Y quizás no haya mejor palabra para describir mi ciudad. En
la periferia sólo hay ciudades dormitorio. Cada mañana cogemos el tren para ir
a la ciudad, ya sea a la oficina o a la facultad. Y a veces, sólo a veces, con
el traqueteo, recordamos a los que han quedado atrás. Recordamos a aquellos
desesperados que se comen varias horas de cola cada mañana sabiendo que su
esfuerzo es inútil, pero que aún se niegan a despertarse a las doce y quedarse
en casa muriendo lentamente. Recordamos a los compañeros de clase que no
tuvieron tanta suerte y no llegaron a la universidad. Y recordar a los que
quedaron atrás nos hace sentirnos miserables y traidores. Hemos escapado
individualmente de la periferia, una periferia gris que el tiempo, ciertas
políticas o incluso la heroína de los ochenta ha convertido en un estercolero,
y eso debería hacernos sentir agradecidos. Por lo menos, logramos salir
adelante. Pero sólo podemos sentirnos tristes. Somos como el proletariado que
nos describe Owen Jones: huimos nosotros solos, dejando atrás a nuestra gente.
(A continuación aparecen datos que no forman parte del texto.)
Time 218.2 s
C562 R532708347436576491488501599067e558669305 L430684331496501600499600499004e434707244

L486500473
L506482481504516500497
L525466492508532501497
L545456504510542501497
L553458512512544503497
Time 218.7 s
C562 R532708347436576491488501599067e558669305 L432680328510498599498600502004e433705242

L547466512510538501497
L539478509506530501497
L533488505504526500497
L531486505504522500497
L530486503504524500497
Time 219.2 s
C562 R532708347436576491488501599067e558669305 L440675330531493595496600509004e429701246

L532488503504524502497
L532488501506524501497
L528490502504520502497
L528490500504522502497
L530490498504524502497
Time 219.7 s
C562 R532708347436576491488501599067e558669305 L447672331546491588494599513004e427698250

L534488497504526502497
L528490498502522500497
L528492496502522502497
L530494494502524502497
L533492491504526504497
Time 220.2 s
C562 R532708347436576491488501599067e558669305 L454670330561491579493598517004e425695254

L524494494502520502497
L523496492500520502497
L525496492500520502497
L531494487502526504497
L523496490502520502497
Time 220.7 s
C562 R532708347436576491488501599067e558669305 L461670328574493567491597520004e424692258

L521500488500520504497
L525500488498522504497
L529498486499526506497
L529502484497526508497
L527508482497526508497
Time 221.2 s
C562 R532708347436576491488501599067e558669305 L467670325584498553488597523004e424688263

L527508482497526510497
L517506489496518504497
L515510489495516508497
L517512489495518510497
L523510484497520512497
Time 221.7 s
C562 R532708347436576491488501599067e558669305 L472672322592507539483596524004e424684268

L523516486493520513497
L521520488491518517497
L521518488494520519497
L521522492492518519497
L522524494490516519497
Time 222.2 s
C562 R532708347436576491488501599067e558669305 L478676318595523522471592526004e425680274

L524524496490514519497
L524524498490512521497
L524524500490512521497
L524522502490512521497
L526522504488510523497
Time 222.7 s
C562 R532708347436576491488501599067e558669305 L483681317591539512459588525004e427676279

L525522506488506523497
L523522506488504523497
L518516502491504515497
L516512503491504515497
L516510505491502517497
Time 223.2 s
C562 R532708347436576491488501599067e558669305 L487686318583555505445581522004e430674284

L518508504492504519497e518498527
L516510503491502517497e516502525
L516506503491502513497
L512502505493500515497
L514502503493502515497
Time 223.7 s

Aún así, que te sigan considerando uno más llena de absoluta gratitud.
Reconozcámoslo: nos sentimos más a gusto en el barrio,
sentados en una grada de granito a las tres de la mañana a varios metros de un
grupo de jóvenes gritando y fumando porros que en un moderno garito de Moncloa.
Hemos conocido la felicidad en la tranquilidad de madrugada bajo las farolas, y
desde aquí se ve un puñado más de estrellas que en Madrid capital. Nos sentimos
más a gusto en el parque con una cerveza o con una freeway del
Lidl para hacerle el boicot a Coca-Cola. Nos sentimos más a gusto cerca de un
cani que de un hipster. Y nos sentiríamos más a gusto si pudiéramos partirle la
boca a cualquiera que salga en la televisión hablando de sacrificio y cultura
del esfuerzo desde el puesto de asesor en la empresa familiar, sin haber visto
en su vida lo que ocurre en mi ciudad todas las mañanas. Y si también os sentís
así, en la periferia del sur siempre seréis bienvenidas.